Wayne Bertram, manager of regulatory services at Byron Shire Council, auditions saxophonist David Ades before accepting his busking application.
Wayne Bertram, manager of regulatory services at Byron Shire Council, auditions saxophonist David Ades before accepting his busking application. David Nielsen

BYRON Shire Council’s regulatory services manager, Wayne Bertram, tested the limits of his job description this week when called to ‘audition’ critically acclaimed local jazzman David Ades for a busking permit.

Though ‘blown-away’ by Ades’ not-so-dulcet tones, the self-confessed simple bloke with a penchant for Cold Chisel tunes admitted he was well and truly out of his musical depth.

“I really wouldn’t know what’s good when it comes to jazz,” he laughed.

Ades – who has played some of the world’s hottest jazz clubs from New York to Paris, and shared stages with likes of Michael Franti, Dr John, Vince Jones and The Cat Empire – was equally bemused as he filled the council chamber’s foyer with the sound of his 1932 tenor sax.

So why does a saxophonist of his calibre want to play on the street?

“I’m a musician. This is what I do. I live to play,” said the man who once famously scored a ‘fiver’ from actor Dennis Hopper while busking in Central Park, New York.

“Gigs are scarce this time of year with all the bands up from Sydney and Melbourne, so busking can be the best way to get amongst it.”

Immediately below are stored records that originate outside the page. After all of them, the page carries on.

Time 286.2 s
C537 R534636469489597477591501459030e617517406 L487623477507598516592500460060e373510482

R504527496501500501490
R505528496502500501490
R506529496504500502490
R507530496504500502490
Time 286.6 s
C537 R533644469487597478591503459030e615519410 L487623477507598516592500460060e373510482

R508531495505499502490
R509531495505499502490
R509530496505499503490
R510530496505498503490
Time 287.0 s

Ades, an artist who lives for spontaneity and creative freedom, was initially apprehensive at the prospect of needing a permit to play in his own town.

To this musician, pulling out his saxophone and playing to people on the street is the purest form of performance and one of his favourite ways of connecting with an audience.

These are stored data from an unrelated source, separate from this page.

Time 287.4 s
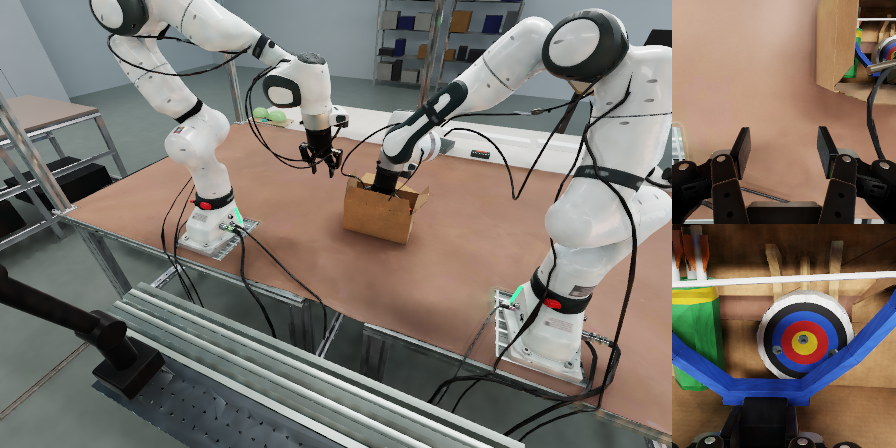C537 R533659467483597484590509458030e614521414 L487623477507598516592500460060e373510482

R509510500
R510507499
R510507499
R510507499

“During schoolies week we played the streets and the vibe was fantastic. The schoolies loved us and so did the cops. Everyone was happy,” he said.

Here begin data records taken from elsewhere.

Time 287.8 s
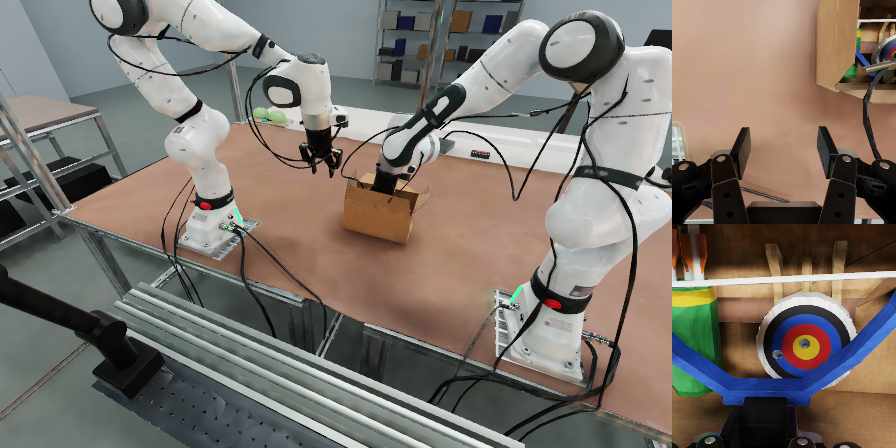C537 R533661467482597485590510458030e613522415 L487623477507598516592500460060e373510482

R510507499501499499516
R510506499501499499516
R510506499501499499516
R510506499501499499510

“After playing with the Cat Empire at Bluesfest we took the band busking through the streets and donated the proceeds to charity. It was just amazing.”

While Byron Shire’s busking policy is currently under review, Mr Bertram clarified it wasn’t so much abouttalent or taste as it was about public safety.

“We leave the judging to the public. If you’re no good you won’t survive. The public will vote with their feet,” he said.

“I think we’ve only ever failed two applicants, but they turned up to the audition drunk.”

“The council acknowledges that busking adds to the character of Byron and the atmosphere on the street, so the policy is really about managing the footpath, giving everyone a fair go and keeping everyone safe. We’re moving towards self-regulation in the new policy.”

Ades, who can now add‘licensed busker’ to his impressive resumé, becomes Byron Shire’s latest registered street performer.